Collaboration Demonstrates New Model for Managing Power, Reducing Blackout Risk
Cascading power outages are a series of outages in an electric power system leading to widespread blackouts, which are much more severe than local outages. To avoid outages leading to blackout, secure and stable power system operation must be maintained and oscillations in alternating current (AC) transmitted from a power station to the end-user must be controlled. Researchers have developed a new model to serve as an intelligent oscillation controller that is adaptive to a wide variety of operating conditions. The model was demonstrated in case studies on realistic power grid scenarios for three utilities: New York Power Authority (NYPA), Terna (the sole transmission system operator in Italy), and Saudi Electricity Company (SEC). The team included researchers from the University of Tennessee-Knoxville (UTK) and the Electric Power Research Institute, and made use of a hardware testbed (HTB) operated by the Center for Ultra-Wide-Area Resilient Electric Energy Transmission Networks (CURENT), an NSF Engineering Research Center (ERC) supported by NSF and the U.S. Department of Energy and headquartered at UTK, with partner organizations including Northeastern University, Rensselaer Polytechnic Institute, and Tuskegee University.
Frequency in power transmission refers to the oscillation of alternating current (AC) transmitted from a power station to the end-user in an electric power grid. Oscillations must be damped effectively to maintain secure and stable system operation. One of the main drawbacks of existing oscillation damping controllers is that they are designed based on offline simulations for assumed system conditions and are not adaptive to the varying power system operating conditions. This measurement derived model-based adaptive wide-area damping controller was implemented on CURENT’S HTB. Researchers built and tested a simple, measurement-driven model to depict oscillatory behavior for damping controller design that can adaptively adjust wide-area damping controller parameters for current operating condition.

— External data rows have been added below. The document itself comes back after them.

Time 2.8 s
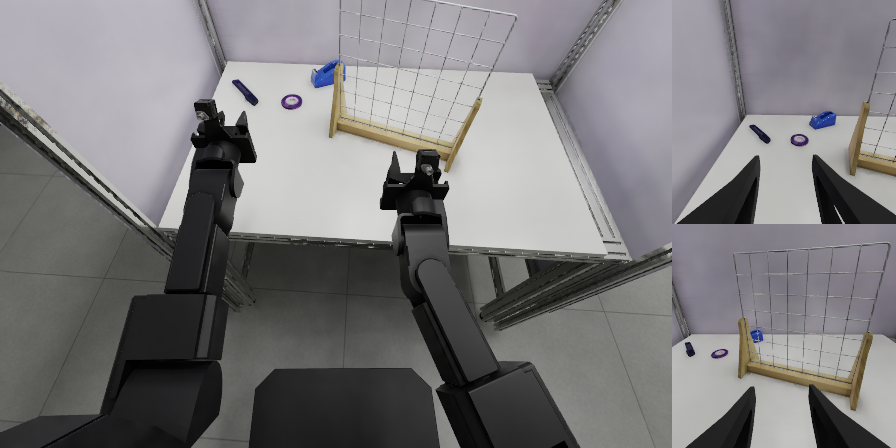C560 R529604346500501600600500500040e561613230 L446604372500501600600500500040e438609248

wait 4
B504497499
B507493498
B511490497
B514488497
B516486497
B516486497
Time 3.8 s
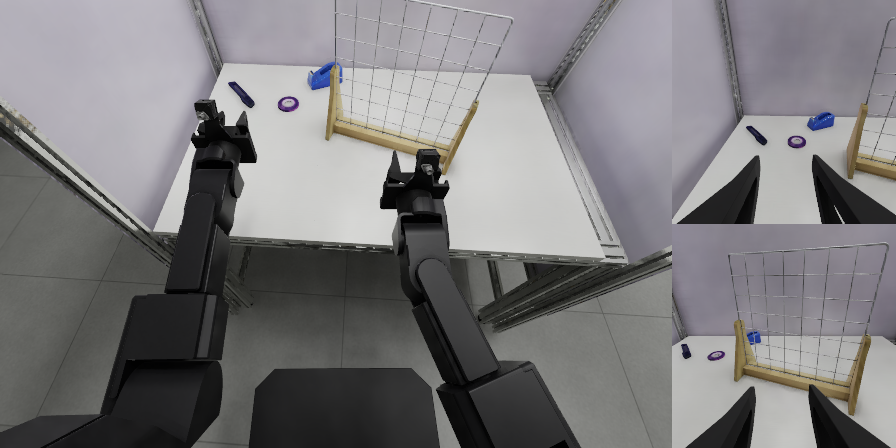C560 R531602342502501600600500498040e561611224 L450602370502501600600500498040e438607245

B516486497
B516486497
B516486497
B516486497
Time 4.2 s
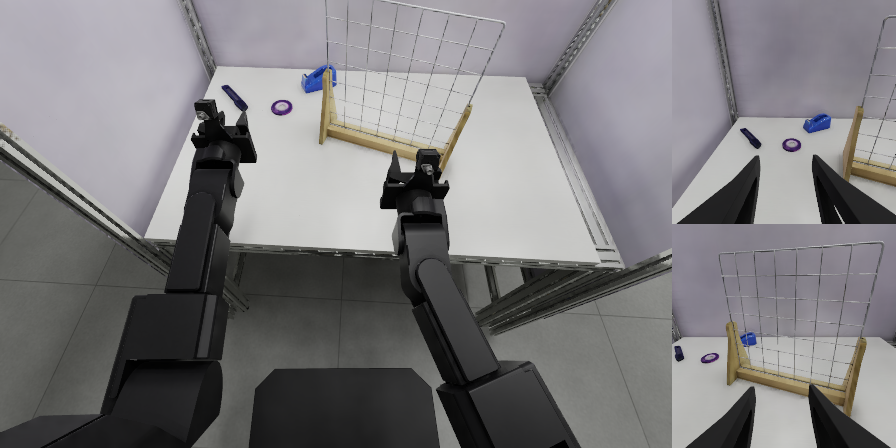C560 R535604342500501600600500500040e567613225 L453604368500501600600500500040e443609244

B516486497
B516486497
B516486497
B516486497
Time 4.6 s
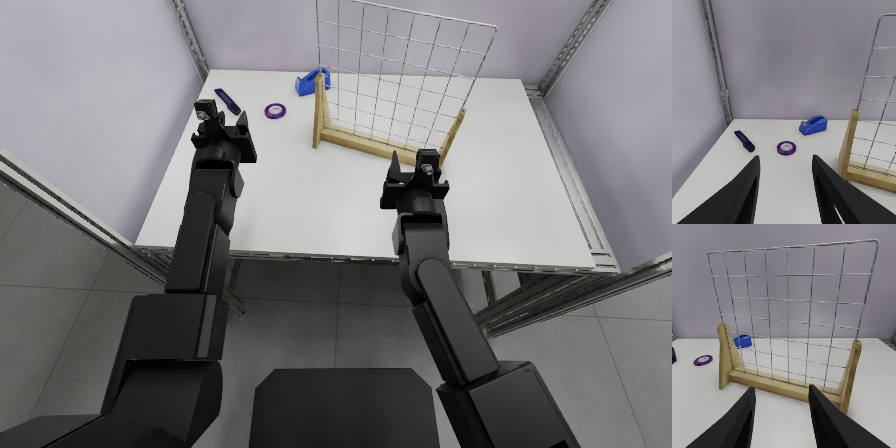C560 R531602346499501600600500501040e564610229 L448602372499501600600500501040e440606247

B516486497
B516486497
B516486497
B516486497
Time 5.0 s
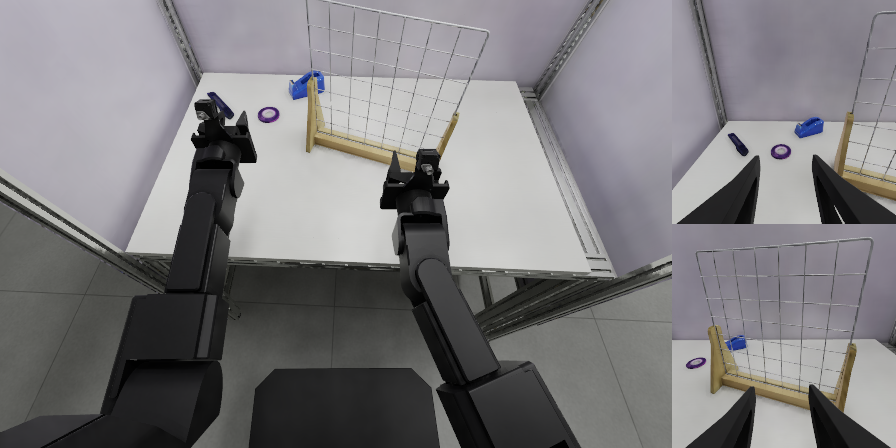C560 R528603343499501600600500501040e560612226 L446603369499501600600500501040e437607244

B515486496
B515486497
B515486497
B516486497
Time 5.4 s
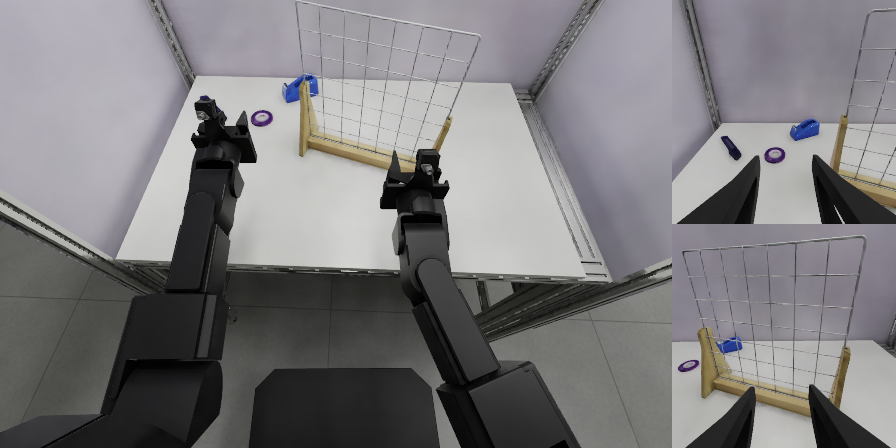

They then demonstrated and verified the model through multiple case studies in power systems in the U.S., Italy, and Saudi Arabia. The benefits of effective damping include enhanced grid stability, mitigation of blackout risk due to oscillation, improved power transfer capability of existing transmission lines for more economic operation, and many others.
CURENT’s HTB is a unique test platform that emulates large-scale power systems by interconnecting modular and reprogrammable power electronic converters in a reconfigurable structure. The converters, also called emulators, can be programmed and controlled in real time to mimic the behaviors of various generation sources (e.g., synchronous machine, solar, and wind), transmission lines, loads, energy storages, HVDC, and other components in power systems with scalable ratings.
After identifying and validating the intelligent oscillation controller, the researchers worked with the three geographically dispersed utilities for further analysis and demonstration in varying conditions such as cascading events and seasonal operating condition variations. Their effort successfully demonstrated the effectiveness of adaptive WADC to accommodate variations in operating conditions, providing better control.